12 Reasons to grow a tree

12 Reasons to grow a tree

Climate change is potentially catastrophic but it can be averted if enough of us plant a tree

This year, 2022, is the year of the Queen’s Platinum Jubilee, she has been on the throne for 70 years, and to commemorate this event she has initiated the Queen’s Green Canopy scheme where we are all encouraged to plant a tree. If you don’t have the space to plant one in your garden or a container there are plenty of public schemes where you go into the countryside and help plant up a community woodland. Small species can even be grown on an apartment balcony, just check it can take the weight of a large container, tree and wet compost. If you face south it can give you shade in a hot summer and lower the temperature.

Malus Tina

If you want to grow a tree in a container all you need is the correct sized container and good quality dedicated tree or peat-free multi-purpose compost. If the tree is still quite small plant it in a container a couple of sizes larger than the pot it comes in and if it is a large tree you will need a large pot, at least 18 x 18ins (45 x 45cm). Cover the hole in the bottom with a piece of broken pot to stop it becoming blocked with silt. Position the pot onto pot feet, bricks or stones which will allow the water to drain away. If you plant a small tree in a container which is too large you risk losing it in winter through it sitting in too much cold wet compost. 

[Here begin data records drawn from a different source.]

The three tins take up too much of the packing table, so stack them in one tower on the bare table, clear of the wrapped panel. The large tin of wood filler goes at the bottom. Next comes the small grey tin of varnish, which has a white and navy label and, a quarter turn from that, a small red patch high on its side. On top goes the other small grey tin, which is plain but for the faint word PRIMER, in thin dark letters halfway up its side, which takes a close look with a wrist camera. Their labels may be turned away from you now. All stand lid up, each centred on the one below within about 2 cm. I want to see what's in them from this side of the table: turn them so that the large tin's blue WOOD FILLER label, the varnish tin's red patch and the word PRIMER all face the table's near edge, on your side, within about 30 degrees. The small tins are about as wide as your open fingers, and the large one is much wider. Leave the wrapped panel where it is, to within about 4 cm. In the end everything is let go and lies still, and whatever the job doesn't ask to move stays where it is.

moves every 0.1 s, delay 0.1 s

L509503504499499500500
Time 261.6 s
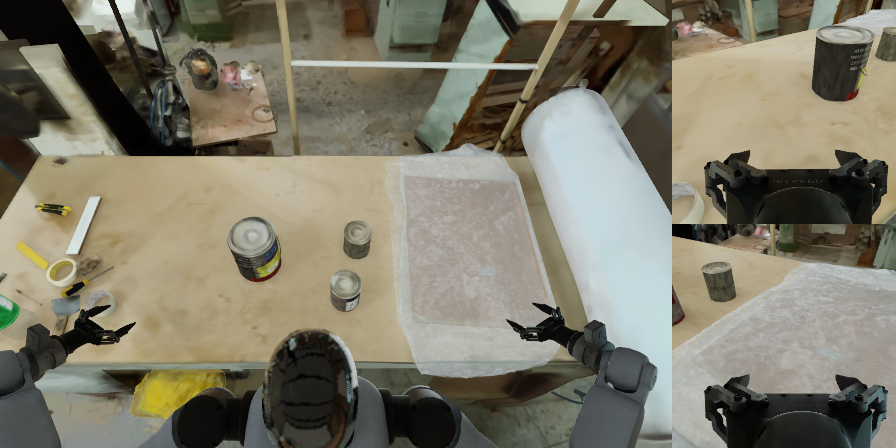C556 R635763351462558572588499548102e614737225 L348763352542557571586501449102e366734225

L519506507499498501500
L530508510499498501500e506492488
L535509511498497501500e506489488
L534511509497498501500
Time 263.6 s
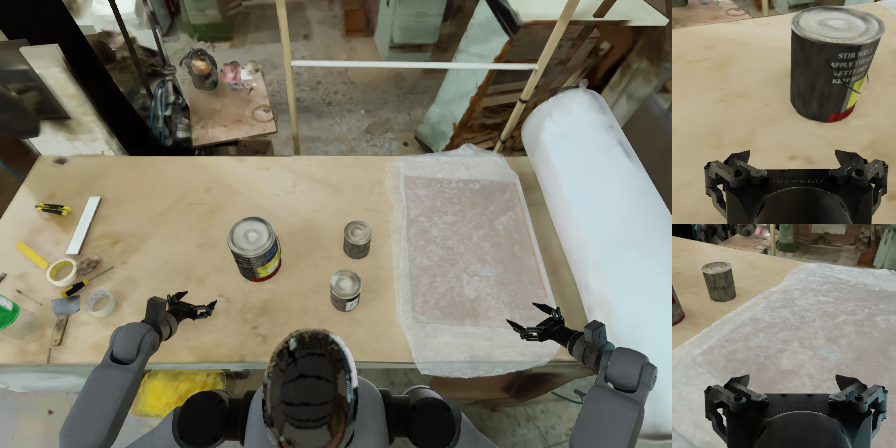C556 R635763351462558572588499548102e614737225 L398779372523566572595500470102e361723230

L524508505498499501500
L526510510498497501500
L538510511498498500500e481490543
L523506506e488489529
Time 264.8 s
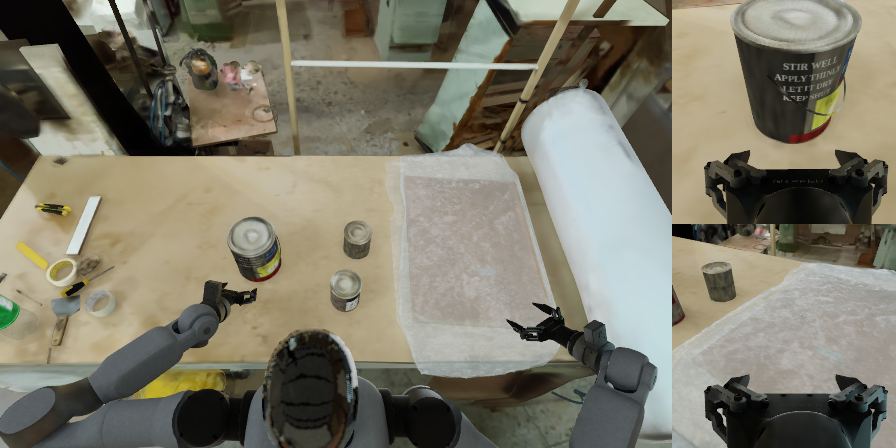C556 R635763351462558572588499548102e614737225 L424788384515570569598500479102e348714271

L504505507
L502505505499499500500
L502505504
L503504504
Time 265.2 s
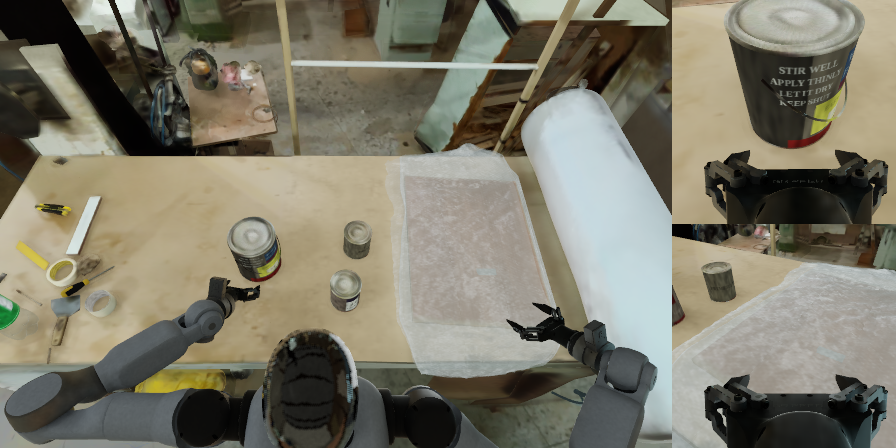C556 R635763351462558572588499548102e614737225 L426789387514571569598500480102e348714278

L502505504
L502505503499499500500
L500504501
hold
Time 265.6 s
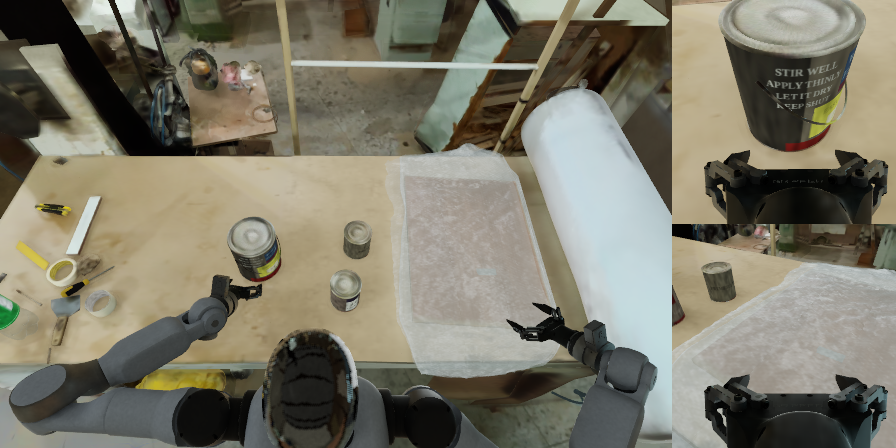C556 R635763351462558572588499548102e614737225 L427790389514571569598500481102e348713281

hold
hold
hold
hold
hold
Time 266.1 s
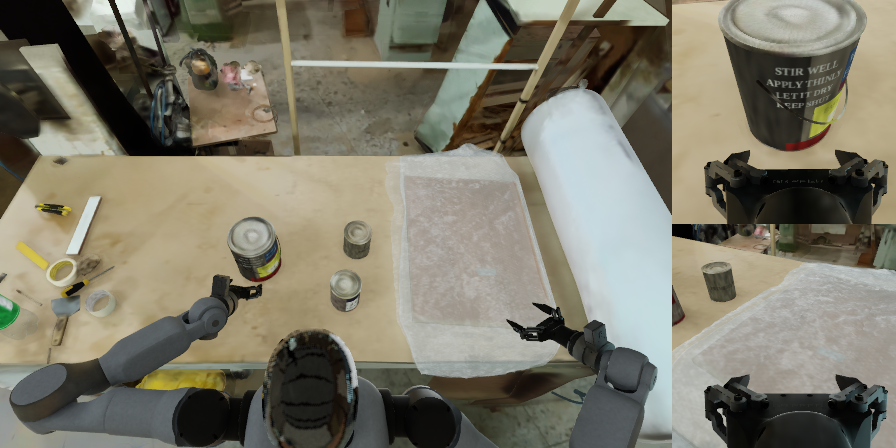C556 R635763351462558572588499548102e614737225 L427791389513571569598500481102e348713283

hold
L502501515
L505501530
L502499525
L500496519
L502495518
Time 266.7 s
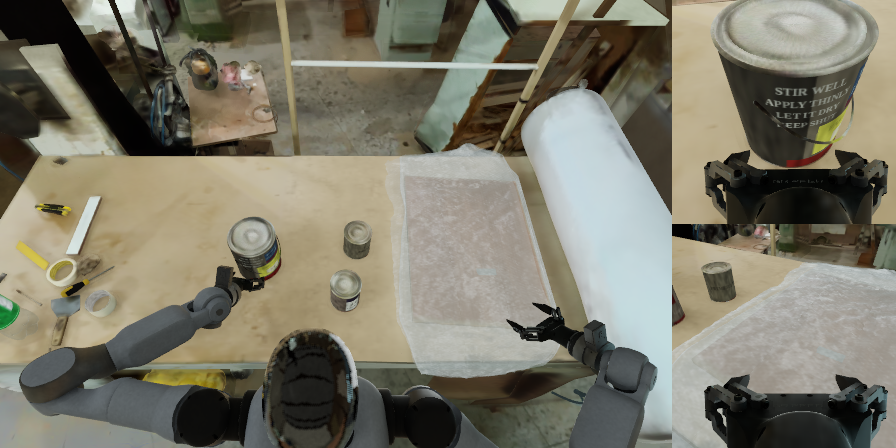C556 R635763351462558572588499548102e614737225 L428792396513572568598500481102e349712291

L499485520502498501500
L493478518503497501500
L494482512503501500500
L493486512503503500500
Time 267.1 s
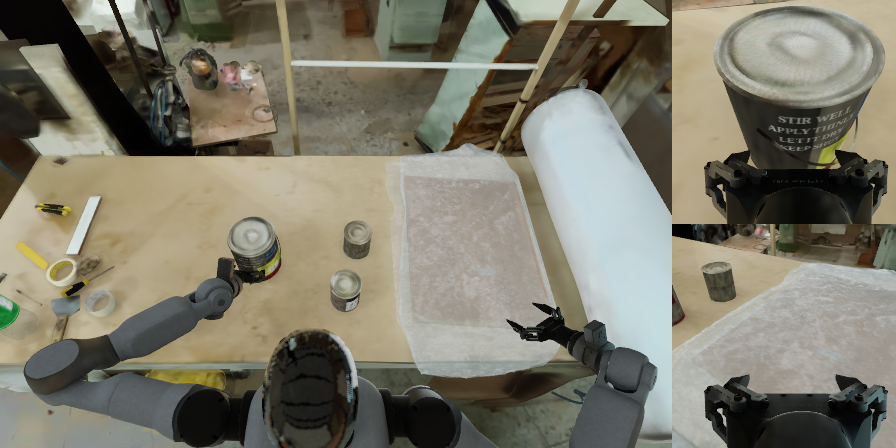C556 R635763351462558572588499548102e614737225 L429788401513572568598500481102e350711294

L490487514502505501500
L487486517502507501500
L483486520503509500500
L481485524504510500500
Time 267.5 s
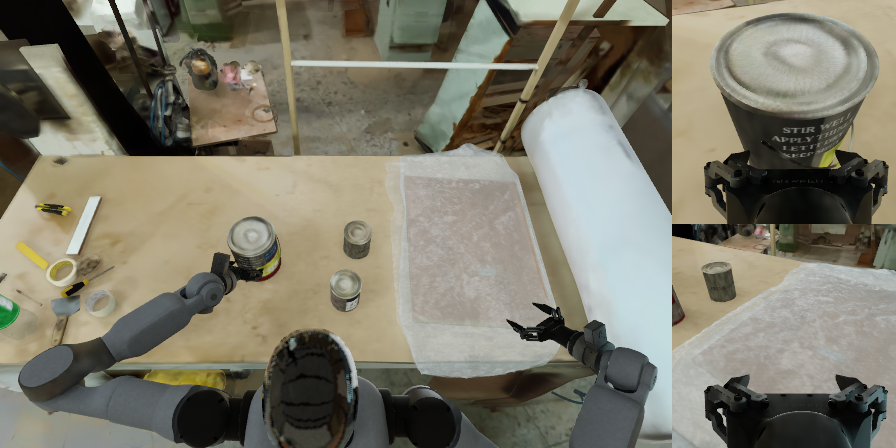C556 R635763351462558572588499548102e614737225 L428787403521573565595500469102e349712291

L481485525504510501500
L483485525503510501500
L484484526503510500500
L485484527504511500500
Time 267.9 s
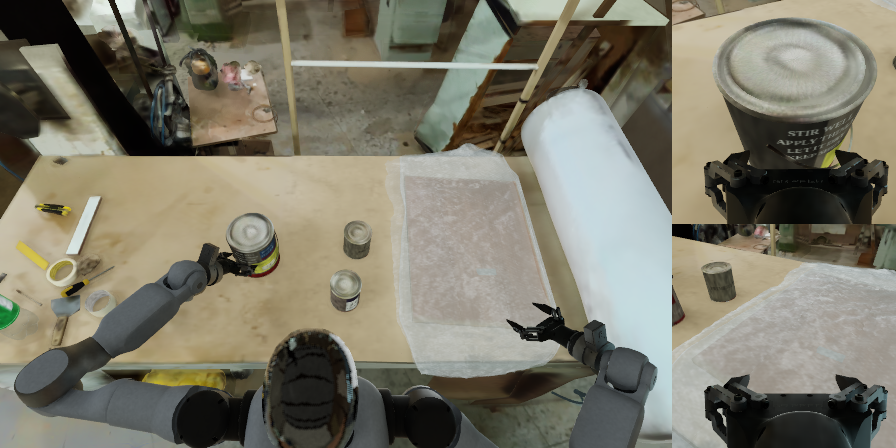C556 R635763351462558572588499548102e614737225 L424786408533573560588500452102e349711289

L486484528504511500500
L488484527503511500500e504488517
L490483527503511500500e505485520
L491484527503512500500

Acer palmatum Atropurpureum
  1. They take in harmful carbon dioxide which is contributing to global warming and give out oxygen which is essential for life to exist.
  2. In an urban setting they can muffle noise and capture airborne toxins.
  3. Choose your species carefully and you can provide nectar for the insects in spring and fruit for the birds in autumn all from one tree and as a bonus they can have spectacularly coloured leaves in autumn. The ornamental rowans and crab apples are excellent at providing all these and are suitable for a small garden or container.
  4. They can provide a nesting site for the birds and act as a refuge from predators.
  5. They are a huge benefit to wildlife, as a home, food source or shelter. Many species benefit, from invertebrates and reptiles to birds and mammals. A mature oak tree can be host to around 280 species of invertebrates and about the same number of lichen species and sub-species.
  6. They can lower the temperature in an urban environment, essential if the predictions for rising temperatures are accurate.
  7. They can form part of your ‘5-a-day’ if you grow fruit trees. There are many varieties of fruit trees, many of them ideal for growing in a small garden or container. Family fruit trees are small container grown trees which have two or three complimentary varieties which pollinate each other on the same tree. If space is limited you can grow a small cordon or fan trained fruit tree which grows against the wall or a sturdy fence.
  8. They can shield your garden from the prying eyes of the neighbours, and they can form your own little bit of private jungle.
  9. You don’t have to grow a massive oak you can get small patio trees which have been grafted onto a dwarf rootstock so that they don’t get too large.
  10. They are an excellent learning resource for children to study the natural environment, how flower buds form, how photosynthesis works, how the fruit is formed and how to keep a plant healthy. They can also make artwork from the leaves and twigs and also draw the tree in all its seasons. 
  11. There is a lot of research done which proves that a connection with nature has positive benefits for our wellbeing so looking at a beautiful tree will lower your stress levels and enable you to cope a lot better.
  12. Finally, they make the ideal shady spot to sit out of the sun with a good book and while away a couple of hours. All you need is a comfy garden chair or lounger and a small side table to take your drink and book, leave the phone in the house and switch off from all the everyday bustle of the world.

Angela Slater

Daughter of a farmer and market gardener so have always had a connection with the outdoors, whether it was keeping animals or producing fruit, vegetables and cut flowers. Along with my work at Hayes Garden World I also have a smallholding, mainly breeding rare breed pigs. I gained an HND and BSc in Conservation and Environmental Land Management, as a result I am an ardent environmentalist and have a keen interest in environmentally friendly gardening. In my time at Hayes I worked for several years in the Outdoor Plant and Houseplant areas.